I have created the following regex expression using regex101.com which seems to match the gaps between each record:
\s{81}\n
Combined with the short loop below to open the file and then write each section to a new file:
delimiter_pattern = re.compile(r"\s{81}\n")
with open("Junctions.txt", "r") as f:
i = 1
for line in f:
if delimiter_pattern.match(line) == False:
output = open('%d.txt' % i,'w')
output.write(line)
else:
i+=1
However, instead of outputting, say 2.txt as expected below:
SCN DD1271
UPSTREAM DOWNSTREAM FILTER
NODE LINK NODE LINK LINK
DD1301 T DD1301 A
DD1251 R DD1251 C
It instead seems to return nothing at all. I have tried modifying the code like so:
with open("Clean-Junction-Links1.txt", "r") as f:
i = 1
output = open('%d.txt' % i,'w')
for line in f:
if delimiter_pattern.match(line) == False:
output.write(line)
else:
i+=1
But this instead returns several hundred blank text files.
What is the issue with my code, and how could I modify it to make it work?
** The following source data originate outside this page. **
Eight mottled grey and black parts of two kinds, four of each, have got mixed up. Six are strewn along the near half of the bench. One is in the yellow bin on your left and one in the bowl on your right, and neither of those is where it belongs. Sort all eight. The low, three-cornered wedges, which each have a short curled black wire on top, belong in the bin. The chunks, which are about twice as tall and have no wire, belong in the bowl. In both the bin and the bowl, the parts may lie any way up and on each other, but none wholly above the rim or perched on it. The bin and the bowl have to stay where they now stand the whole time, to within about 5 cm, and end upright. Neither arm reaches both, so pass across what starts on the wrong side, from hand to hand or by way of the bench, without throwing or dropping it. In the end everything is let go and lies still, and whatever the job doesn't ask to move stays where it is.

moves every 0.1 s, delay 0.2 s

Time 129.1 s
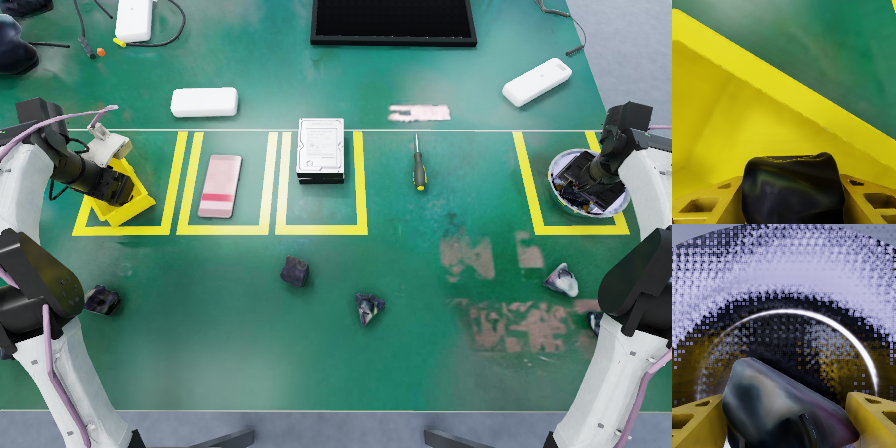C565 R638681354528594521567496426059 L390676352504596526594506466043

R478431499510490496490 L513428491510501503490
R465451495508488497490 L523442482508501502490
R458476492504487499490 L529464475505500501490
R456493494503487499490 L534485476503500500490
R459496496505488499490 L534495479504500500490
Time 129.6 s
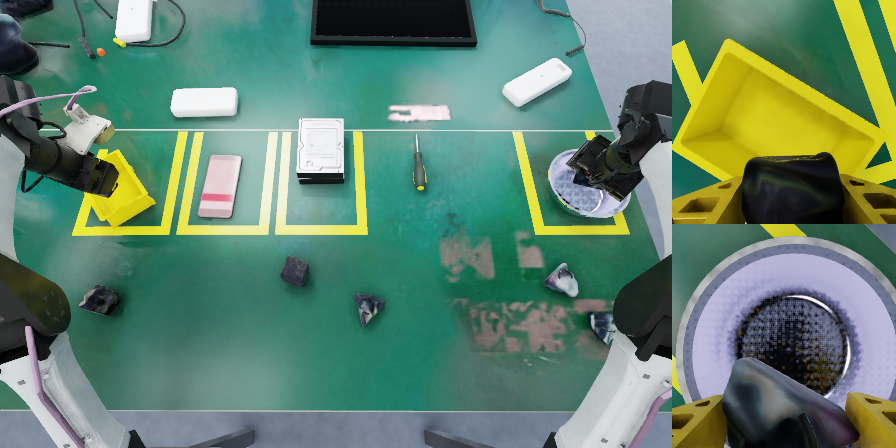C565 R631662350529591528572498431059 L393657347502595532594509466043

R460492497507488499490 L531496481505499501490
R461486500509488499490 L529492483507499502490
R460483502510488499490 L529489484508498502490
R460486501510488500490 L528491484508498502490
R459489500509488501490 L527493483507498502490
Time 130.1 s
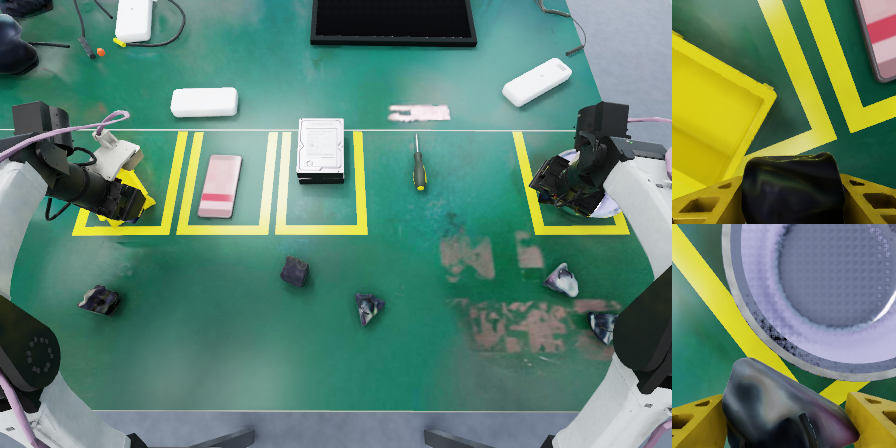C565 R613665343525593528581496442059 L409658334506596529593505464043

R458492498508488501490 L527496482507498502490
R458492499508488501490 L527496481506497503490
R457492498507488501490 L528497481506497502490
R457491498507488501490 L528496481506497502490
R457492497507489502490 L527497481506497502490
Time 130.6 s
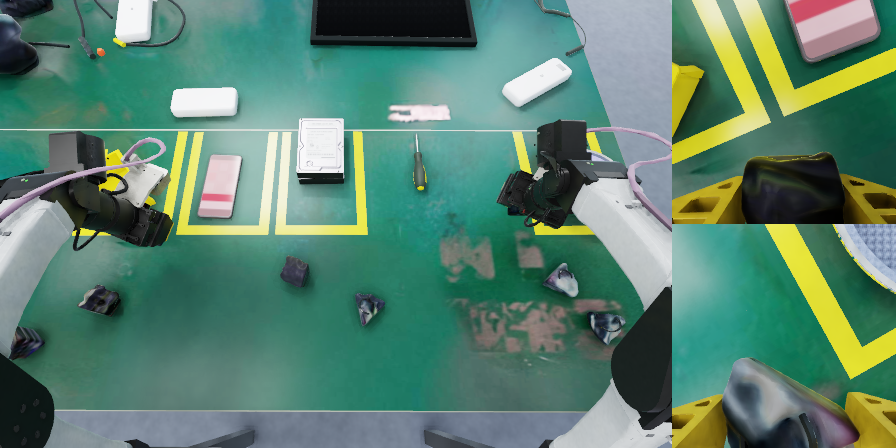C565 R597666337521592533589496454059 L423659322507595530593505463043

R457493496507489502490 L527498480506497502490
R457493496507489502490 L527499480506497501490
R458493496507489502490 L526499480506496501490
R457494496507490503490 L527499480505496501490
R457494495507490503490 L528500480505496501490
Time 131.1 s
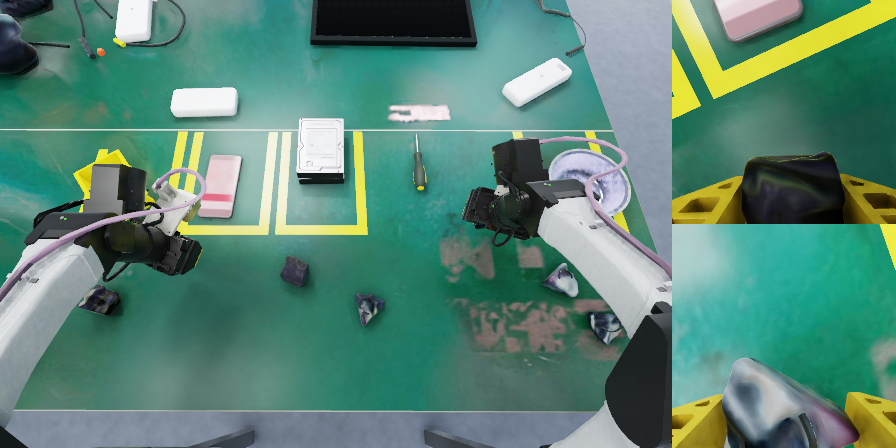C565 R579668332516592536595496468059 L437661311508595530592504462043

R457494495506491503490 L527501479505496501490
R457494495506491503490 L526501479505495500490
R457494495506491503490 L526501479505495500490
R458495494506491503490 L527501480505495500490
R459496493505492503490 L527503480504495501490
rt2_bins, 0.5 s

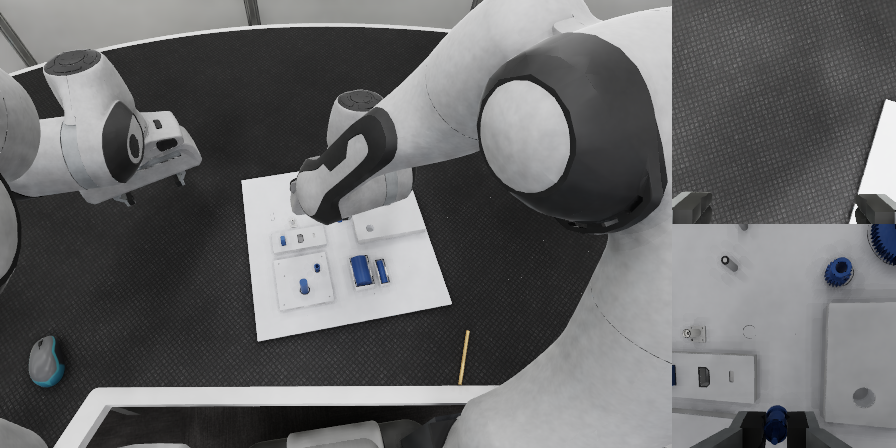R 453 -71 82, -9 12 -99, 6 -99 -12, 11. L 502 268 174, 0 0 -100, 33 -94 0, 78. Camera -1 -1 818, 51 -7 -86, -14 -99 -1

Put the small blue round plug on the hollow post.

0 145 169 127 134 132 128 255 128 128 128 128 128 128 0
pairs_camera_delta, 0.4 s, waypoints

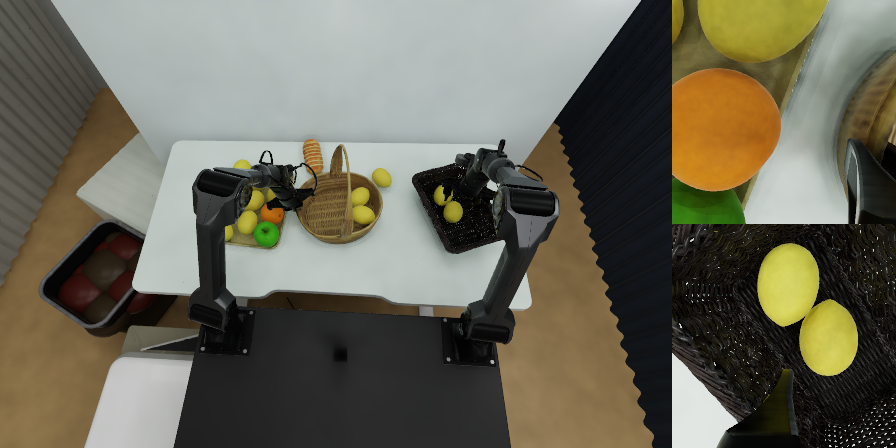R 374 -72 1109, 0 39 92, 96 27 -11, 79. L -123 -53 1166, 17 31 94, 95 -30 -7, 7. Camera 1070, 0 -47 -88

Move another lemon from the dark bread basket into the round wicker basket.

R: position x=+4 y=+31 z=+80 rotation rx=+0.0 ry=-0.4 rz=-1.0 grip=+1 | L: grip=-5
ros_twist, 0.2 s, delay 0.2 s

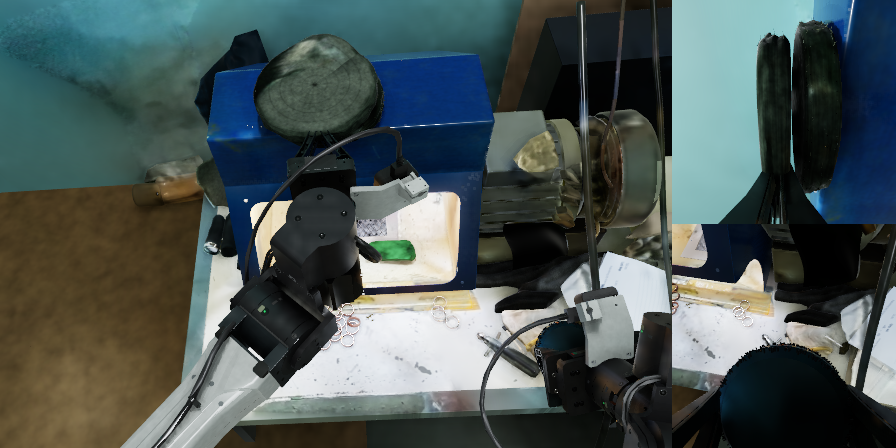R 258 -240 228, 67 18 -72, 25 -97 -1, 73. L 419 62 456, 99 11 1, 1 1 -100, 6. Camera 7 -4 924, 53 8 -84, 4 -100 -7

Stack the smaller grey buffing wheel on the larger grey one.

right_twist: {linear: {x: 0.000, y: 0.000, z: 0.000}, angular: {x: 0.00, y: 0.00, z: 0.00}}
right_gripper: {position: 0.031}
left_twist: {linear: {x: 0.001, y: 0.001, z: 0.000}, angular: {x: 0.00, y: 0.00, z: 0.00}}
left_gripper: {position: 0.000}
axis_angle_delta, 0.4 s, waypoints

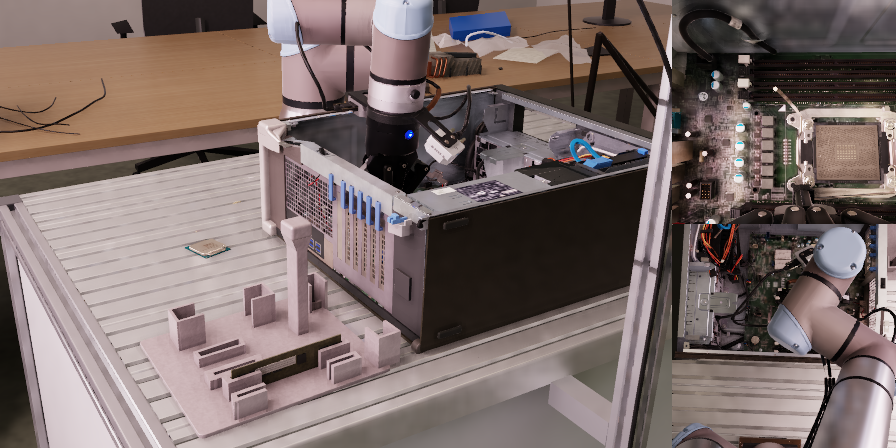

Failing that, is there a simpler way to split the file on the blank lines without using regex?
Upvotes: 0
Views: 1042
Reputation: 123541
You don't need to use a regex to do this because you can detect the gap between blocks easily by using the string strip()
method.
input_file = 'Clean-Junction-Links1.txt'
with open(input_file, 'r') as file:
i = 0
output = None
for line in file:
if not line.strip(): # Blank line?
if output:
output.close()
output = None
else:
if output is None:
i += 1
print(f'Creating file "{i}.txt"')
output = open(f'{i}.txt','w')
output.write(line)
if output:
output.close()
print('-fini-')
Another, cleaner and more modular, way to implement it would be to divide the processing up into two independent tasks that logically have very little to do with each other:
The first can be implemented as a generator function which iteratively collects and yields groups of lines comprising a record. It's the one named extract_records()
below.
input_file = 'Clean-Junction-Links1.txt'
def extract_records(filename):
with open(filename, 'r') as file:
lines = []
for line in file:
if line.strip(): # Not blank?
lines.append(line)
else:
yield lines
lines = []
if lines:
yield lines
for i, record in enumerate(extract_records(input_file), start=1):
print(f'Creating file {i}.txt')
with open(f'{i}.txt', 'w') as output:
output.write(''.join(record))
print('-fini-')
Upvotes: 2
Reputation: 2145
\s
captures spaces and newline, so it's 80 spaces plus one newline to get {81}. You can't get a second newline when iterating line-by-line, for line in f
, unless you put in extra logic to account for that. Also, match()
returns None, not False.
#! /usr/bin/env python3
import re
delimiter_pattern = re .compile( r'\s{81}' )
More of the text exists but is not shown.